On Tuesday, the U.S. Attorney for the Southern District of New York, along with the FBI and U.S. Department of Justice, announced that he had indicted 10 people, including four college basketball coaches, a high-ranking executive and another adviser at the sports apparel giant Adidas, and a sports agent on various charges of corruption related to college basketball.
The news was shocking, and the charges were hefty: money laundering, mail fraud, wire fraud, conspiracy and corruption. Even more surprising, however, was that the government had thrown the weight of its entire legal apparatus behind the governing body’s argument, in essence agreeing to enforce the NCAA’s rules on the NCAA’s behalf.
There is indeed an urgent need for the Department of Justice to intervene in the business of college sports. The trouble is that the feds picked the wrong side.
The accusations in the case rise not out of any obvious breaches of the law, but from violations of basic NCAA rules.
The Adidas executive, for instance, gave $100,000 to the family of a high school All-American in exchange for the promise that he would play basketball for the University of Louisville, which is sponsored by Adidas, and sign a shoe contract with the company once he entered the NBA. The company had also given $150,000 to an athlete on condition that he attend the University of Miami, another Adidas school. Other charges stem from allegations that those involved used bribes to steer athletes toward certain agents or financial advisers.

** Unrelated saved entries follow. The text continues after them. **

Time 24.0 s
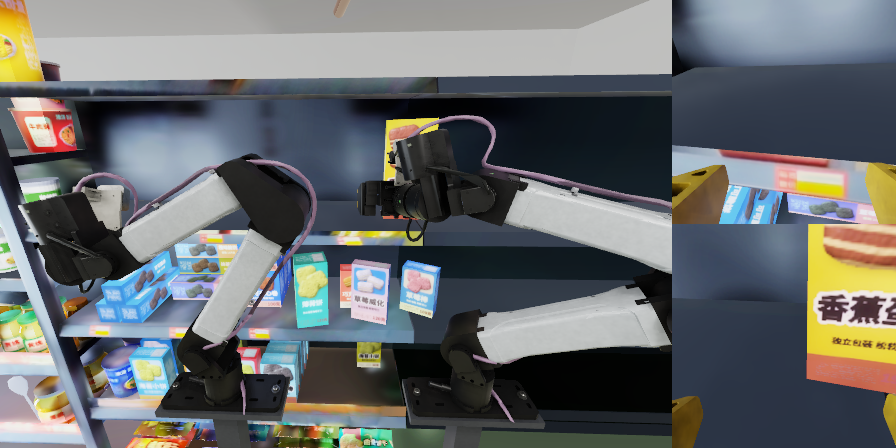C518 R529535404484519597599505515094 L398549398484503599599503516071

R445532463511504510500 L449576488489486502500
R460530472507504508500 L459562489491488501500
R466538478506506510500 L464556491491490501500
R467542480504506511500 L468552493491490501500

This is a routine bit of business, familiar to anyone who follows college sports or understands the basic workings of an underground economy. Much of the behavior alleged by the DOJ ― if not all of it ― would not remotely rise to the level of criminal activity if it did not run afoul of the NCAA’s most precious rules: those that artificially fix the value of its labor at a price far lower than the market would bear.

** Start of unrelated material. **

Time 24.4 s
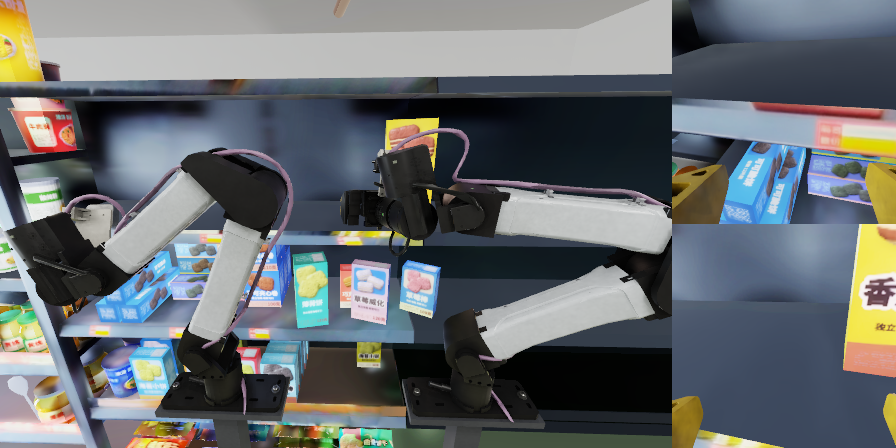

“[I’m] not surprised about the alleged activity but am quite surprised that the DOJ took interest,” Boston College sports law expert Warren K. Zola said in an email. “The actions by coaches have been going on for decades, the question, which I don’t have an answer to but is vexing is, ‘Why does the Department of Justice care?’”
In most businesses, after all, it is not illegal to provide money in exchange for a service or a future contractual obligation. Nor is it illegal to agree, as many NBA players do, to wear a certain shoe during basketball games in exchange for large sums of cash. Such agreements are, in this case, only potentially illegal because the NCAA prohibits them ― and because violating the NCAA’s rules, in the eyes of the Department of Justice, amounts to defrauding the colleges and universities that are willing participants in and steadfast defenders of the status quo.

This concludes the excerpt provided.